By inhibiting prostaglandin synthesis, NSAIDs can induce sodium retention and vasoconstriction [31]. Clinical studies have linked the use of NSAIDs to elevated blood pressure, particularly in patients with a history of hypertension who are already on antihypertensive medications [32‐35]. In a meta-analysis of randomized trials studying the effect of NSAIDs on blood pressure, NSAIDs raised mean blood pressure by 5.0 mm Hg [34]. Patients who were concomitantly using β-blockers experienced greater elevations in mean blood pressure (6.2 mm Hg) compared with those using either vasodilators or diuretics. Careful monitoring of blood pressure and cardiac function is therefore recommended for hypertensive patients when initiating NSAID therapy. The potential risk of CV events with use of NSAIDs has been studied extensively in recent years. In 2005, the US Food and Drug Administration issued a request that manufacturers of all nonaspirin NSAIDs, including COX-2 inhibitors, revise package inserts to include a black box warning highlighting the increased risk for CV events and GI bleeding with use of these drugs [36].

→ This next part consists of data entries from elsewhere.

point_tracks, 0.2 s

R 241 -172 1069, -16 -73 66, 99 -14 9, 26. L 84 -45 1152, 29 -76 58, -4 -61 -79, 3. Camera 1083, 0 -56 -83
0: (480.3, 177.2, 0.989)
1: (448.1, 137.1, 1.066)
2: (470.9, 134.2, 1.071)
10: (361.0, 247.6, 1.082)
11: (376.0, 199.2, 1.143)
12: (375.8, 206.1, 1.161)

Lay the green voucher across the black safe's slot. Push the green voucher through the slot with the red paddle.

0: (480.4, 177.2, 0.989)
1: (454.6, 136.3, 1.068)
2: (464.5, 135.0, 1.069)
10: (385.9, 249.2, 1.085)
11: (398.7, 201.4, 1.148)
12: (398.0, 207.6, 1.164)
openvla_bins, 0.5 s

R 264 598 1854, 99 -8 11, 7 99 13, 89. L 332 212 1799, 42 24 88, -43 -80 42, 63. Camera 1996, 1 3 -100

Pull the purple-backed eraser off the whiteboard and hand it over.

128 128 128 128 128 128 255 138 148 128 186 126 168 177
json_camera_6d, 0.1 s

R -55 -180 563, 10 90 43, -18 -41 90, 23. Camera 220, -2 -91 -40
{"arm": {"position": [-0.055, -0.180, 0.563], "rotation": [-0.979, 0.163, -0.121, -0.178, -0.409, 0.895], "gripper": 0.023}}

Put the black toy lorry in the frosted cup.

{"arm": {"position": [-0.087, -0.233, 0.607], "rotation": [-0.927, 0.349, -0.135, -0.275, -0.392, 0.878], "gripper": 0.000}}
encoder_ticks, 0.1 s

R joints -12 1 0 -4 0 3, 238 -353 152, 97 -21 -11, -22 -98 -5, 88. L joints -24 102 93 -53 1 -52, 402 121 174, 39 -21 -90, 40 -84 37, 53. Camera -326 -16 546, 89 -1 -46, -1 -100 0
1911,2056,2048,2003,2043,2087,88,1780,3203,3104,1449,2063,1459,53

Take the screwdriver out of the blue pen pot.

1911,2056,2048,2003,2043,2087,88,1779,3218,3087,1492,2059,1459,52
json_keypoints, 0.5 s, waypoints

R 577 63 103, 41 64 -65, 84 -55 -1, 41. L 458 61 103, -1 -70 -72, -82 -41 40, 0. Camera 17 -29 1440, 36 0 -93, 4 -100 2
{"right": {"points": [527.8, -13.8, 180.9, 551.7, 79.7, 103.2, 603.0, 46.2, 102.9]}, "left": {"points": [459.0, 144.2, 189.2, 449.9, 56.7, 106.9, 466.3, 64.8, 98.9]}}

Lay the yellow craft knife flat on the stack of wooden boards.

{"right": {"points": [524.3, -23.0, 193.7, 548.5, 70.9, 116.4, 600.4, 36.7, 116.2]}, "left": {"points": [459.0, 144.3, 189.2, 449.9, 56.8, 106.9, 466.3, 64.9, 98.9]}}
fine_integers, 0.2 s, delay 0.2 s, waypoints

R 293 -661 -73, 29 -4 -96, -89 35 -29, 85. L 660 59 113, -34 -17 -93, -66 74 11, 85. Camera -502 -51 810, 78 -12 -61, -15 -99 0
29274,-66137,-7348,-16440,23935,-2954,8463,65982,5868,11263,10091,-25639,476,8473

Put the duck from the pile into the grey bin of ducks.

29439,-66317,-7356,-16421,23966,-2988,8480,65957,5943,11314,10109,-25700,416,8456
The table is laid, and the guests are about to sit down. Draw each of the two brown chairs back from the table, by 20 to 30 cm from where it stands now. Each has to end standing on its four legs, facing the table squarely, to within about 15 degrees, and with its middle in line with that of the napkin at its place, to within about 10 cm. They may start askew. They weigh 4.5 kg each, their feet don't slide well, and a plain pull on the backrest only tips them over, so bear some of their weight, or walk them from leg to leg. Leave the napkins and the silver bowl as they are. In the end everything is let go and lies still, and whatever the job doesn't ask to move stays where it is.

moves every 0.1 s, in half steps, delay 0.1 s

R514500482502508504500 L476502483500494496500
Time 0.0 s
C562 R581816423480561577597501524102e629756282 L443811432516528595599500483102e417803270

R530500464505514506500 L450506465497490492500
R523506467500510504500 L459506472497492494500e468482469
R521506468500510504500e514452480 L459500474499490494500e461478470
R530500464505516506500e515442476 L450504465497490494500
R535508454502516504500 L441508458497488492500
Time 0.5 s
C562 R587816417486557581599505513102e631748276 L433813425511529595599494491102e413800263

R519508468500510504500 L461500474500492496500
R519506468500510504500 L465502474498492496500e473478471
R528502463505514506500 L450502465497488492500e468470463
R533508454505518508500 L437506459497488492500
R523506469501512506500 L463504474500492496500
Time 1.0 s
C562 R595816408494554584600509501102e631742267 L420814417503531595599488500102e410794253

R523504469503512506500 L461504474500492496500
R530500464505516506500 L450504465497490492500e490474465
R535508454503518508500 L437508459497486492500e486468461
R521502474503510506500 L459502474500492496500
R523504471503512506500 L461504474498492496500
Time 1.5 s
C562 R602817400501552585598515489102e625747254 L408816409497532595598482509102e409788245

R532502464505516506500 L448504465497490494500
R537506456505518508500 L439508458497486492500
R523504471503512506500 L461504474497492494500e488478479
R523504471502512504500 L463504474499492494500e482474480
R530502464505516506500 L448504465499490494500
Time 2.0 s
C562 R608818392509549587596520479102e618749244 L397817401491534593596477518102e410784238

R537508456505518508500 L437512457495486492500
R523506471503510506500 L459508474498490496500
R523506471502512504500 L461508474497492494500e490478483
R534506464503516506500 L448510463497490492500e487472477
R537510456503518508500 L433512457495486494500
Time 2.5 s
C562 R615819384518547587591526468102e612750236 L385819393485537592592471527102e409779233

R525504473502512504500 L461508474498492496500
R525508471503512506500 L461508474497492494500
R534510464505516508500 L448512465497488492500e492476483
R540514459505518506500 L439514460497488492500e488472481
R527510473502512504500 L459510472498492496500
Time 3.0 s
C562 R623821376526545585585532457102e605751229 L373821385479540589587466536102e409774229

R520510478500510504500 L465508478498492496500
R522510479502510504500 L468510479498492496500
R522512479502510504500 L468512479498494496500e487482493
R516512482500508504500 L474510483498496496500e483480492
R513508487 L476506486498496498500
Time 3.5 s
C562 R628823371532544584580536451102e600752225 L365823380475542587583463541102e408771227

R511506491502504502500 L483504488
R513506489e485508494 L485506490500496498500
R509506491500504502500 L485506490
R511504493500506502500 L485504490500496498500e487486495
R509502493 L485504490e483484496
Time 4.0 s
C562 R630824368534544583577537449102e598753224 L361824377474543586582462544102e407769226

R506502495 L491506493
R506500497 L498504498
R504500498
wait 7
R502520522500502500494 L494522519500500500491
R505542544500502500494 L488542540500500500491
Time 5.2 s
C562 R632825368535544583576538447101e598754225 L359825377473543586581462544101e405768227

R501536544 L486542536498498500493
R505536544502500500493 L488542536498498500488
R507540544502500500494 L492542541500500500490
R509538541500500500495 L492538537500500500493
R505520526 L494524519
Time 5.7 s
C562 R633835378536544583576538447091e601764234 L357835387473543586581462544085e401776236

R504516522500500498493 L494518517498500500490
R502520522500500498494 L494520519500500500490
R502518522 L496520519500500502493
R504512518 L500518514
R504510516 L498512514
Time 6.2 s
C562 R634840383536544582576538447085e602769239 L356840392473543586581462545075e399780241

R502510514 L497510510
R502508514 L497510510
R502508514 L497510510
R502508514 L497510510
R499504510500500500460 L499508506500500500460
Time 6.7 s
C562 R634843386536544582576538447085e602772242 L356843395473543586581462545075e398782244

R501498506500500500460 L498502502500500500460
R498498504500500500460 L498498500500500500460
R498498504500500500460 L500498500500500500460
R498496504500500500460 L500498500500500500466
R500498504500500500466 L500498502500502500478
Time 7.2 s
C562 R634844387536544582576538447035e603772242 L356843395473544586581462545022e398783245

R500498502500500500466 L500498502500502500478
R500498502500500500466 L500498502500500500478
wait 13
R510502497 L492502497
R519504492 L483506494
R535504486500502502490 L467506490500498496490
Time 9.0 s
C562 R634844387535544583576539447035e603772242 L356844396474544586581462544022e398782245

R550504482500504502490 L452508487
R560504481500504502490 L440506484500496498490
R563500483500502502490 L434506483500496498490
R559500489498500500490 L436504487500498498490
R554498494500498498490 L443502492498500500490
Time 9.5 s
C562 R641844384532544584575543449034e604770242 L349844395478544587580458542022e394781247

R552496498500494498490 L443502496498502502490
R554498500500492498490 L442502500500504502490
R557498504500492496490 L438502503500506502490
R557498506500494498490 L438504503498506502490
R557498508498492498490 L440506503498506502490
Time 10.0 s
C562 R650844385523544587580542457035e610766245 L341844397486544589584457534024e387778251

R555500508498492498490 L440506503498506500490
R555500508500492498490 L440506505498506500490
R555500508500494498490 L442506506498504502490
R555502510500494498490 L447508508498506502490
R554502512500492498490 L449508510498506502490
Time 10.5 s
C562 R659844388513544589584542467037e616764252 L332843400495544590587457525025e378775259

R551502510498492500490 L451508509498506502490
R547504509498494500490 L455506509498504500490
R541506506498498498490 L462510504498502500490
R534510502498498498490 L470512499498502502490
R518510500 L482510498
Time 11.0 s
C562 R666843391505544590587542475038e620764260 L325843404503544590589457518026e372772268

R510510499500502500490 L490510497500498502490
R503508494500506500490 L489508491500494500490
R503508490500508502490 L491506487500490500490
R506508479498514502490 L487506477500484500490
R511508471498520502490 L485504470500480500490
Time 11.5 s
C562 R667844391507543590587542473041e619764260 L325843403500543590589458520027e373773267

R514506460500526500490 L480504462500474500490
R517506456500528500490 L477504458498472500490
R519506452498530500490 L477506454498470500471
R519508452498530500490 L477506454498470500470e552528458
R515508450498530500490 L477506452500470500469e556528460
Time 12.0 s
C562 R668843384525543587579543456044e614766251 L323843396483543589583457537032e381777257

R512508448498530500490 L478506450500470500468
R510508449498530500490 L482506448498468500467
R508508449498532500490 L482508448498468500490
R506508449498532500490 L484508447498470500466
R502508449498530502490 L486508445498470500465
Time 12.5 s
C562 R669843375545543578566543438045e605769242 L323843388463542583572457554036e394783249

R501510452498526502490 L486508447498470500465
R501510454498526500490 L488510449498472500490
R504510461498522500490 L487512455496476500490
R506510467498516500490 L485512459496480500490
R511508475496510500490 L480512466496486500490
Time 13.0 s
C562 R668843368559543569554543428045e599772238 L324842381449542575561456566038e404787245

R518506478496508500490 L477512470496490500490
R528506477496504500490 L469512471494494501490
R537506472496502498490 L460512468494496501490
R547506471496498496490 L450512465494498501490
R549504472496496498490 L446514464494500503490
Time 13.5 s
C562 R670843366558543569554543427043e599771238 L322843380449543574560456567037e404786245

Other medications may have adverse interactions when taken in conjunction with OTC analgesics (Table 1). Aspirin, particularly in combination with anticoagulation therapy, has been shown to increase the risk of intracerebral hemorrhages (ICH) [37]. Although ICH is an uncommon adverse effect of aspirin, the morbidity associated with this condition makes it a clinically relevant issue. Concomitant use of NSAIDs and antidiabetic agents, particularly sulfonylureas, may increase the risk of transient hypoglycemia [38]. NSAIDs have also been shown to increase risk of lithium and methotrexate toxicity by increasing drug concentrations to unsafe levels [39‐41]. Monitoring drug concentrations and adjusting dosages when necessary may reduce the likelihood of adverse drug interactions with use of OTC analgesics.